2019-07-24 12:50:40#考える教室から 論じるべき問題は、身近に、そして日常の中にある、というのです。日常の中にこそ、というべきかもしれません。
2019-07-24 12:52:29#考える教室から 誰かの考え、誰かの言葉をそのまま受け入れるのではなく、それと対話しながら、私たちは誰もが自分の哲学を構築していかなくてはならないのです。
2019-07-24 12:53:57#考える教室から 哲学は、解答を与えてくれるものだと考えている人もいるかもしれません。しかし、アレントは、唯一の解答を見つけたいのではなく、問いを深めたい、そう宣言するのです。

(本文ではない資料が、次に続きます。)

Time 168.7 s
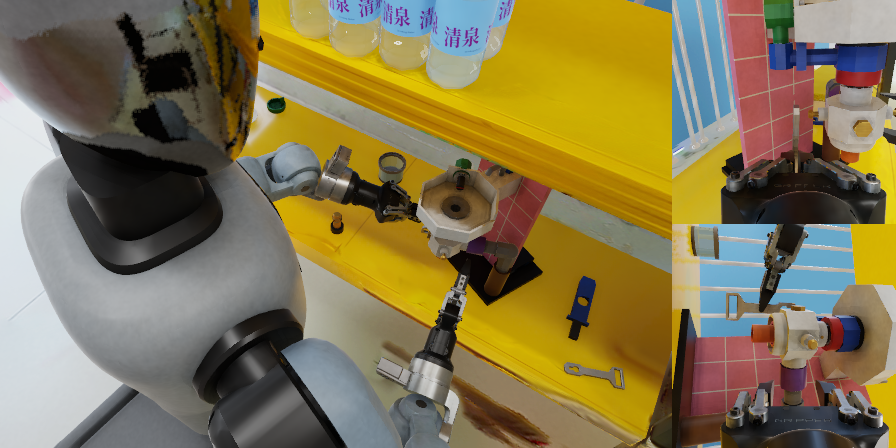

2019-07-24 12:56:17#考える教室から 人は誰も、迷っているとき、早急に答えを得たくなるものです(略)哲学の力をつけrには、喉が渇いたからといって毒を飲むのではなく、その乾きに耐えることを学ばねばなりません。心の渇きを真に癒すのは、世に流布する「甘い」言葉ではありません。自分の手で掘り出したコトバです。
2019-07-24 12:59:51#考える教室から 人間の条件を再検討するためにアレントは、私たちのうつろいやすい「思考」ではなく、「行ない」に重きをおいた、というのです。
2019-07-24 13:01:44#考える教室から つまり、アレントがいう「労働」という言葉には、人間の根源的な尊厳のようなものが含まれています(略)万人が、つねに「生きる」という労働に従事している、ということになります。
2019-07-24 13:07:37#考える教室から 現代では、アレントがいう労働の意味が見失れたまま、「仕事」をすることを強いられることがある。
2019-07-24 13:08:58#考える教室から 彼女がいう労働は、その人にしか行えない固有な意味を持ったいのちの営みのことです。
2019-07-24 13:10:30#考える教室から 私たちのいのちは買うこともできなければ、代わりもありません。しかし、ある人たちは「労働力」も金銭で「買う」ことができると考えている。
2019-07-24 13:12:14#考える教室から 他者と容易に分かち合うことのできないもの、それを自分というものの根底に据えなくてはならない、そして労働こそ、その基盤になるものだというのです。それは、労働の意味は、他者には理解されないものであることが前提になっていることを意味しています。
2019-07-25 12:25:51#考える教室から いつからか私たちは「労働」を苦役という言葉と同義にしてしまったのかもしれません。意味を見失うということは、単に言語の問題にとどまりません。それは、その人の世界観に直結します。
2019-07-25 12:28:02#考える教室から (略)真の意味で「考える」という営みは、個において問いを深めることです。しかし、彼らにとって個は、いつも他の個とつながることで、はじめて個であり得るのです。
2019-07-25 12:30:14#考える教室から 何かを明晰に解釈することばかりがよしとされ、美や自然、あるいはいのちを深く感じることの意味が失われつつある、というのです。
2019-07-25 12:32:10#考える教室から 頭を働かせるのは素晴らしいことだけれども、頭を働かせるだけではなく、同時に手も動かすとよいということを、アレントも石牟礼道子も伝えようとしていると思えてなりません。
2019-07-25 12:34:40#考える教室から アレントは、そのことは、真の「労働」には、「生命の祝福」があることによって確かめられる。それは「仕事」を通じて感じられるものとは別種のものだというのです。